Perfect! Thanks for that: it sounds like the kind of book I need (my English teacher past is pleased!)
I say “tolerable replacement”, but what I really want to say is that, in looking at old photos of buildings razed over the years, I’m astonished at what we tore down. It sure begs a question of what Louisville would look like today if we’d saved some of these buildings.
I don’t mean to hog the blog, but when I look at pictures of the Columbia Bank bldg that stood at 4th & Main, the old C-J @ 4th & Liberty (a lot of people called it the “Will Sales Bldg”), the M&M bldg at the old fairgrounds on Cecil Avenue (still standing with its’ glazed brick exterior painted over), the Nat’l Theater at 5th & Walnut, the old Baptist Seminary, the old U.S. Customs House & P.O. (and on and on) I wonder “what were they thinking?” Of course everything requires money. But, look at the Henry Clay, the PRP Bldg on 4th Street, the Seelbach, the Brown, the old YWCA and what can be done when a structure is saved.
i’ve heard it said before that the only reason louisville has what we still DO have is that the we were so broke when other cities were ripping their historic districts down. we just couldn’t afford to tear down west main street, for instance.
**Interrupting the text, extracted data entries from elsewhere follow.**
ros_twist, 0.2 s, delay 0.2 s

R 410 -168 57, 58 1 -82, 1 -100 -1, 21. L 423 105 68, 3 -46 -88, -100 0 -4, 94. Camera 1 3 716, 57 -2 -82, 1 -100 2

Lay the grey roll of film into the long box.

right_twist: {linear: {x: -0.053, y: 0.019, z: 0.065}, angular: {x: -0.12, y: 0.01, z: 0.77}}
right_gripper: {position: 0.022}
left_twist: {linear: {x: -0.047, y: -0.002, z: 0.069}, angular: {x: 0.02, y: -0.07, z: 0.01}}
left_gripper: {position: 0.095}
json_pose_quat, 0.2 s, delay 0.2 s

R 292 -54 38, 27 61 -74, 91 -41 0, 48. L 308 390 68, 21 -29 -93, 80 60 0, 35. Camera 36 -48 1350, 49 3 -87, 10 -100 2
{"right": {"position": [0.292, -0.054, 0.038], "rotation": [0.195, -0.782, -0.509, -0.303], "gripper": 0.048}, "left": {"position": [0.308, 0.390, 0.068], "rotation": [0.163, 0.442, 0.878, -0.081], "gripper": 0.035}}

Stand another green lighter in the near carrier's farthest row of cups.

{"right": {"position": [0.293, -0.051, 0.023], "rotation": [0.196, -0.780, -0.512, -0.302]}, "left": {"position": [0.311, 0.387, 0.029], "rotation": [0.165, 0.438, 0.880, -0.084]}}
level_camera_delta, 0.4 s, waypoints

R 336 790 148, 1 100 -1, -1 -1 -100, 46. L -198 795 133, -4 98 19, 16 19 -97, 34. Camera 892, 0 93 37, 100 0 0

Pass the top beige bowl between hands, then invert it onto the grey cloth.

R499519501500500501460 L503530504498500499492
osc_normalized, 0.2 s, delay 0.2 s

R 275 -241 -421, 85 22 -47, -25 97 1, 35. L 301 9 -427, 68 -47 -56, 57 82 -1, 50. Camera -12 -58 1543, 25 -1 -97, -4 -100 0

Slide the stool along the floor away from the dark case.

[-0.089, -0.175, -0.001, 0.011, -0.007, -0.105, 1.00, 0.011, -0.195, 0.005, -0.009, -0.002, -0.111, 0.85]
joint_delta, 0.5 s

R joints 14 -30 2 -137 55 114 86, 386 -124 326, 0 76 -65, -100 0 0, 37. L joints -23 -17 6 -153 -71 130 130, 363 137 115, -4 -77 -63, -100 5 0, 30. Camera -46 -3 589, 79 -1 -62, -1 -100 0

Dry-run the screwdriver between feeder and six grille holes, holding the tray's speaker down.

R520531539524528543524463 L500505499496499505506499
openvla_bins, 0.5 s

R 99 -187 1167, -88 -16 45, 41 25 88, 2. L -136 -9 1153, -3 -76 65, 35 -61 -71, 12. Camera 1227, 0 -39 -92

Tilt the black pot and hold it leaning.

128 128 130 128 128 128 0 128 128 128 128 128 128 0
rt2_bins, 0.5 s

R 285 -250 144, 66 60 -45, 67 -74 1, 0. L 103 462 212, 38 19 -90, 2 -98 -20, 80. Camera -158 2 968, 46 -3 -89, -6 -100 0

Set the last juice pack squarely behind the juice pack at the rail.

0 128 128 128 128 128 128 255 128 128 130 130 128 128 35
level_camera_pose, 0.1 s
we’re looking at things with different perspective, of course. there was a time when everyone wanted to be modern because to be modern was to be optimistic and orderly – none of the messy dirt-collecting distracting ornament.
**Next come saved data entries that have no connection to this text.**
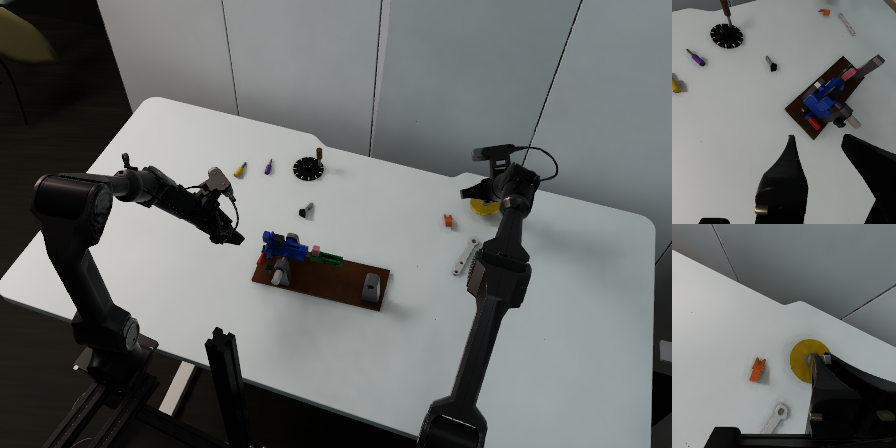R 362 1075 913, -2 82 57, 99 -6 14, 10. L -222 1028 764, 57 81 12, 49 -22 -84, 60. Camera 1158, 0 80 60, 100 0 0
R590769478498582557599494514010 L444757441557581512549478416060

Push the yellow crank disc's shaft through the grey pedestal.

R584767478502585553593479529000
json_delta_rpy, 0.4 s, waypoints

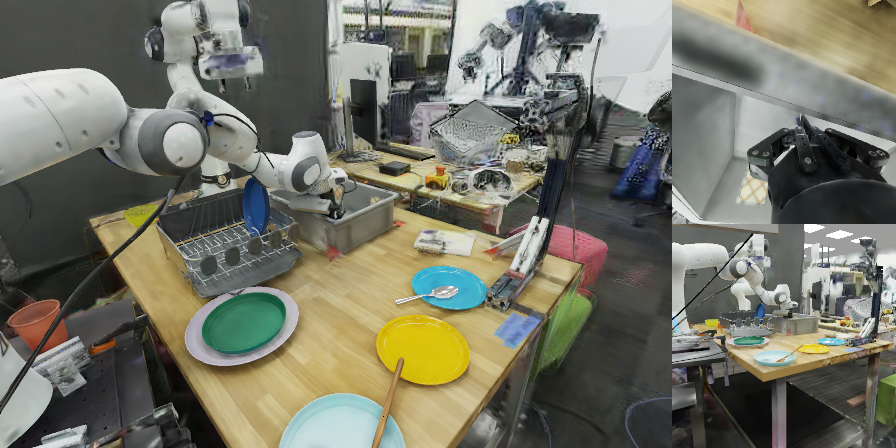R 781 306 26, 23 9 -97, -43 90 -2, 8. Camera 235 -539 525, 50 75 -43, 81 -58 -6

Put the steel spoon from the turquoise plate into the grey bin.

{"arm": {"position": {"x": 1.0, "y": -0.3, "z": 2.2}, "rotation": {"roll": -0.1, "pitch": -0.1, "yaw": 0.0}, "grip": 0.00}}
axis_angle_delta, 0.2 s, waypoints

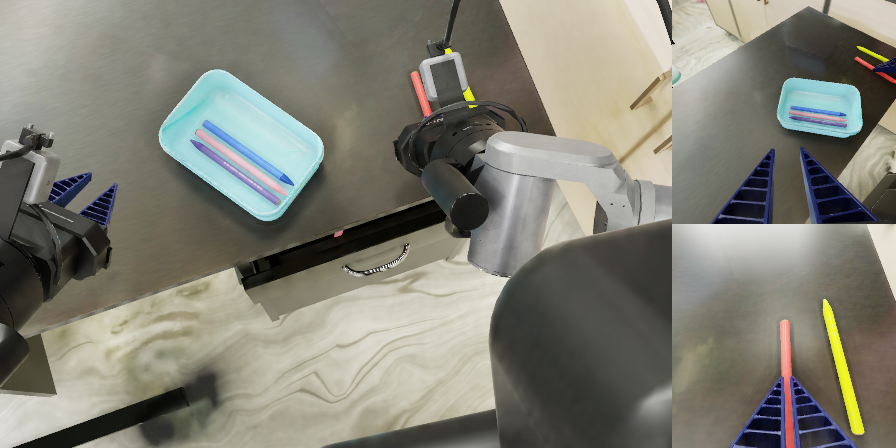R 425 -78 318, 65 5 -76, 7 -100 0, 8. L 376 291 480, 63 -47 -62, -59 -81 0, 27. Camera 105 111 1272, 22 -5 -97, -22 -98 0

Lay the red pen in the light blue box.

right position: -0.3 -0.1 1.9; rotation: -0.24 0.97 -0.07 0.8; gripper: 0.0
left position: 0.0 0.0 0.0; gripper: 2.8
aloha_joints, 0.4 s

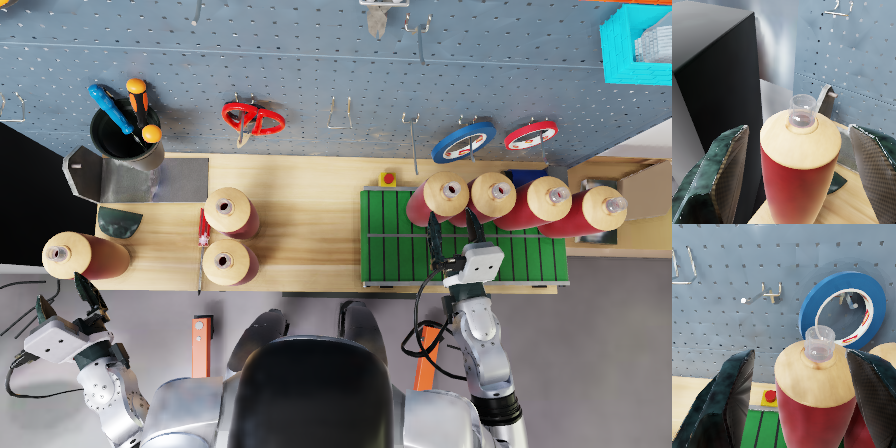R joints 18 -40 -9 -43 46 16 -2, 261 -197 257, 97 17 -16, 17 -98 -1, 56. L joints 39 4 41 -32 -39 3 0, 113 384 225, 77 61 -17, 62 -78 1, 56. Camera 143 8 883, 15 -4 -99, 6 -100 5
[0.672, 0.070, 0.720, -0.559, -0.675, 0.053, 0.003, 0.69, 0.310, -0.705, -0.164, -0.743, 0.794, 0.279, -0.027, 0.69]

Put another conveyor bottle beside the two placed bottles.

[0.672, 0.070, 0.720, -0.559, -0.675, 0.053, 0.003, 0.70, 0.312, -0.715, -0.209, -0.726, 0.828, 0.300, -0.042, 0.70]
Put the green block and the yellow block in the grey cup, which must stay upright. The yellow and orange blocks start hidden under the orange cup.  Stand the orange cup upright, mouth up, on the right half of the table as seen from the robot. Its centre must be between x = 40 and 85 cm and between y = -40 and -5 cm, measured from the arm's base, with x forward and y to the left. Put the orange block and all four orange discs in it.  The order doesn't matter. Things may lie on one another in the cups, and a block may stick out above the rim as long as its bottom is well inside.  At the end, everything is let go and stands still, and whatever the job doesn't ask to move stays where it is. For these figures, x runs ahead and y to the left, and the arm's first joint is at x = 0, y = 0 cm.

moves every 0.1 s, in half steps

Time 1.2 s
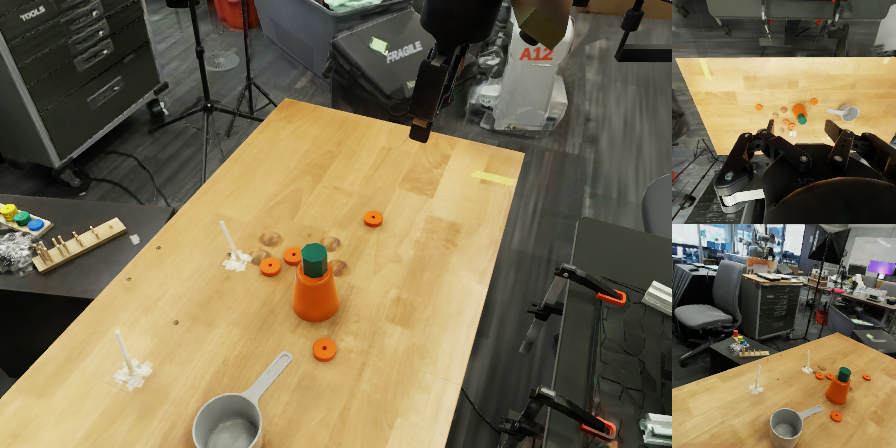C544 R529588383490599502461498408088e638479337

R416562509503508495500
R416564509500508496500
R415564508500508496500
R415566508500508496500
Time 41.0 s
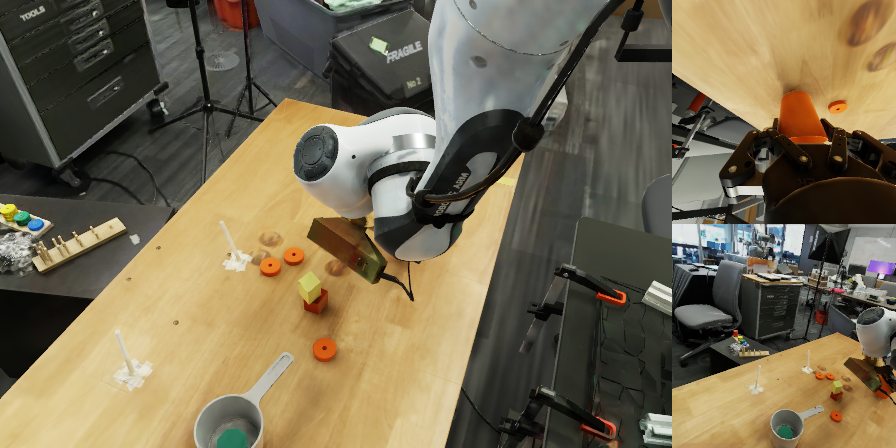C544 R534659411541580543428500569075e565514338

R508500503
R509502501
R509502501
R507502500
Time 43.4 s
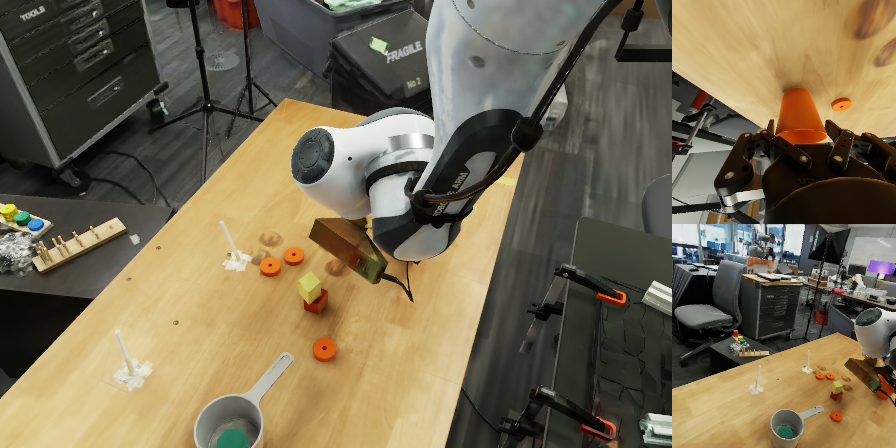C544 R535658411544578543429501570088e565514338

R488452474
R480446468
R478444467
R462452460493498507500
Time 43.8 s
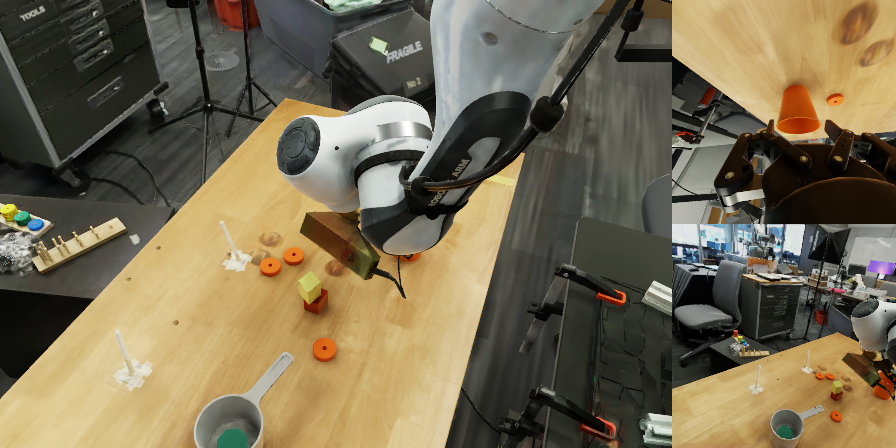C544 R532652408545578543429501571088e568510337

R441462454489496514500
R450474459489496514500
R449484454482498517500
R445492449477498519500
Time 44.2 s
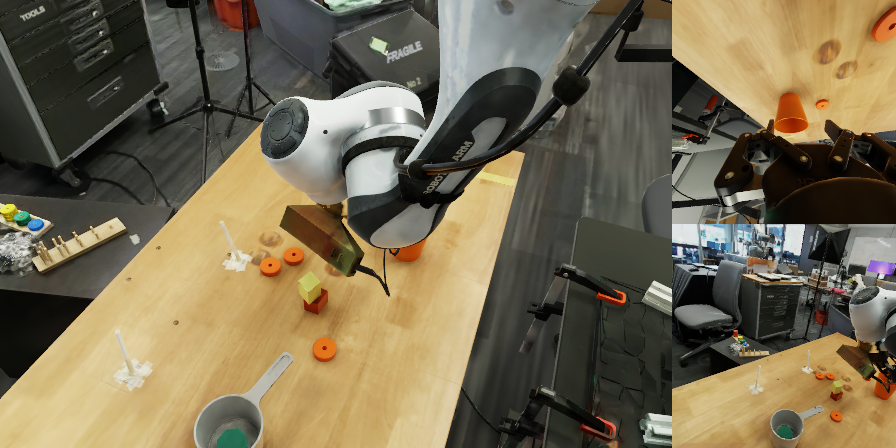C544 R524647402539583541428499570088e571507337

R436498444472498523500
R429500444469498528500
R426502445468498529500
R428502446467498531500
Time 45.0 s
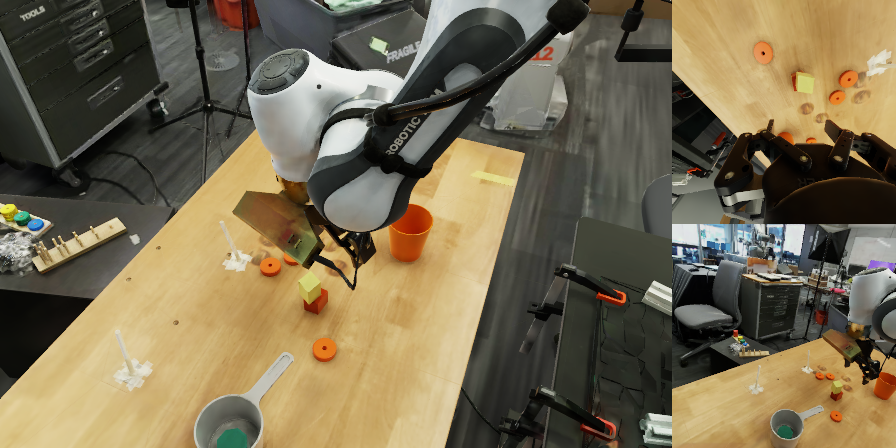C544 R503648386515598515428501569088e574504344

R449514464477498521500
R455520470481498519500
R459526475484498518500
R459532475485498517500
wish we could find a happy middle ground: in the 21stC we should be building 21stC buildings, but we should protect our historic legacy, too. unfortunately it seems the pendulum has swung too far the other way and most folks want to make new buildings that look like the old ones – an inclination that confuses, and which undermines the integrity of the old and the relevance of the new.
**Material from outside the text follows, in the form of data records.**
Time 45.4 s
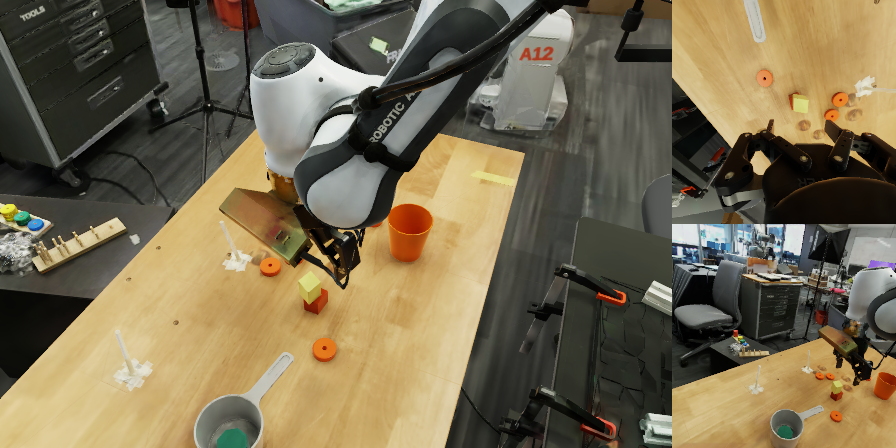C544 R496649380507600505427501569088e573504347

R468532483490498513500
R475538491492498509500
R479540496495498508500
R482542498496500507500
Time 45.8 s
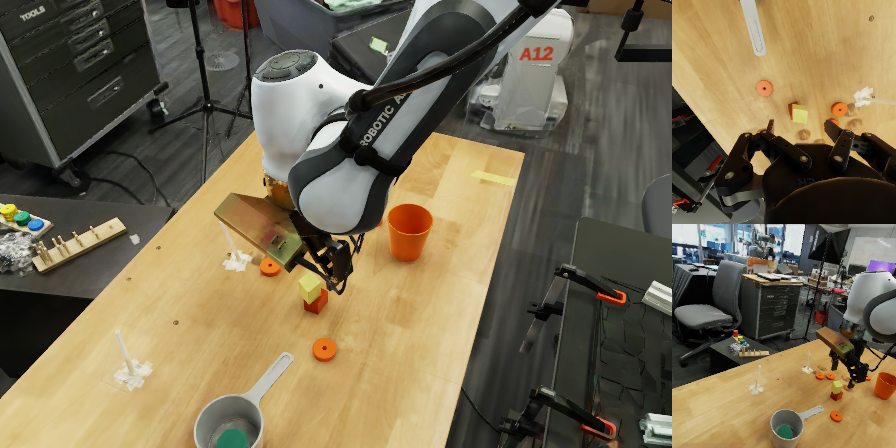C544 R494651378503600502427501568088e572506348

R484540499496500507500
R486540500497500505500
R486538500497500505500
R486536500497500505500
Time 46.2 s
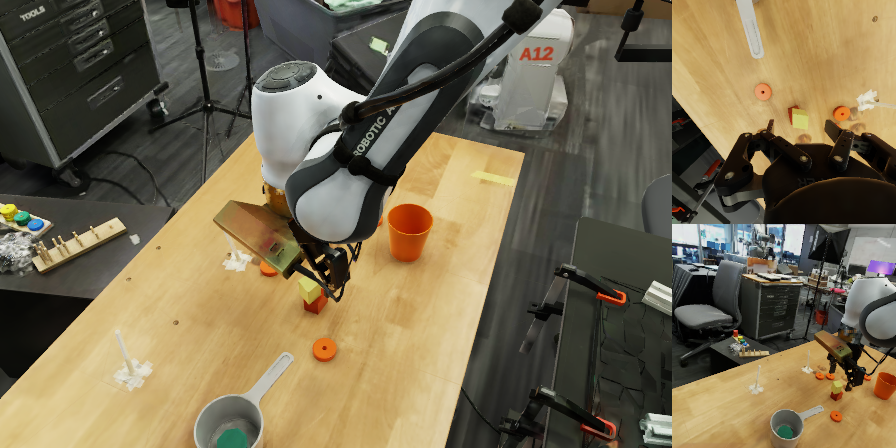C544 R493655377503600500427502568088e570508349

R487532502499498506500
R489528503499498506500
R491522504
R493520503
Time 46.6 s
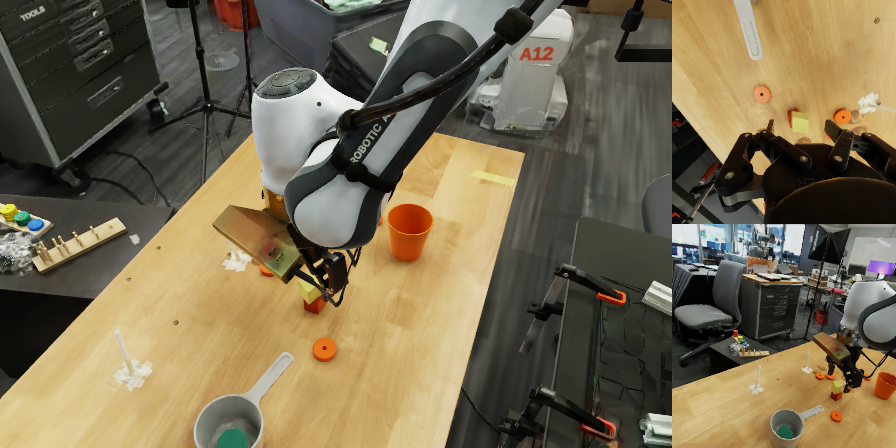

I agree. It’s an interesting tension – the urge to be archivists and the urge to invent. Save and create – and copy, yes. I’m still wrestling with the question of how we decide, and what we should decide about saving, re-imagining, and replacing.
Funny thing… I wanted the book you recommended and immediately called Carmichael’s. They told me it was out of print and might as well, alas, go to Amazon. I did. I found a used one from a bookseller in … Louisville! Buy Local First after all!
Just got it today. Look forward to reading it.
Concerning your inquiry as to when the old Trinity Temple Methodist Church was torn down to make way for the new. The name was actually changed to Trinity United Methodist Church as the word Temple was elliminated in 1962. Demolition of the old began immediately after the Christmass service of 1959. The original three manual pipe organ was removed and stored at the Whittenburg warehouse on Floyd Street which was destroyed by fire in 1967. Many of the priceless stained glass windows were reinstalled in the new facility. The names of the actual owners/builders of which were emblazended and displayed on a bronz plaque in the main lobby of the new facility has since been removed and on display elsewhere. The original owners of the Trinity Towers facility were taken entirely by surprise and shock in 1996 when subjects from the Methodist Headquarters suddenly entered the sanctuary durring sunday morning services asserting control. However, two chain of events occurring one in the first half the sixties involving the original civil action against the primary buildings’ contractor (facilities boilers) ultimately in favor of Trinity Towers and the other in the mid sixties involving an unsuccessful apparent takeover manuver by the methodist conference headquartes appears to have effectively rendered to the original owners entire ownership and controll. Corporate documents and FHA records tend to support this contention. It is generally agreed upon to this day that the original action post 1996 may legally flawed and present ownership may be in question.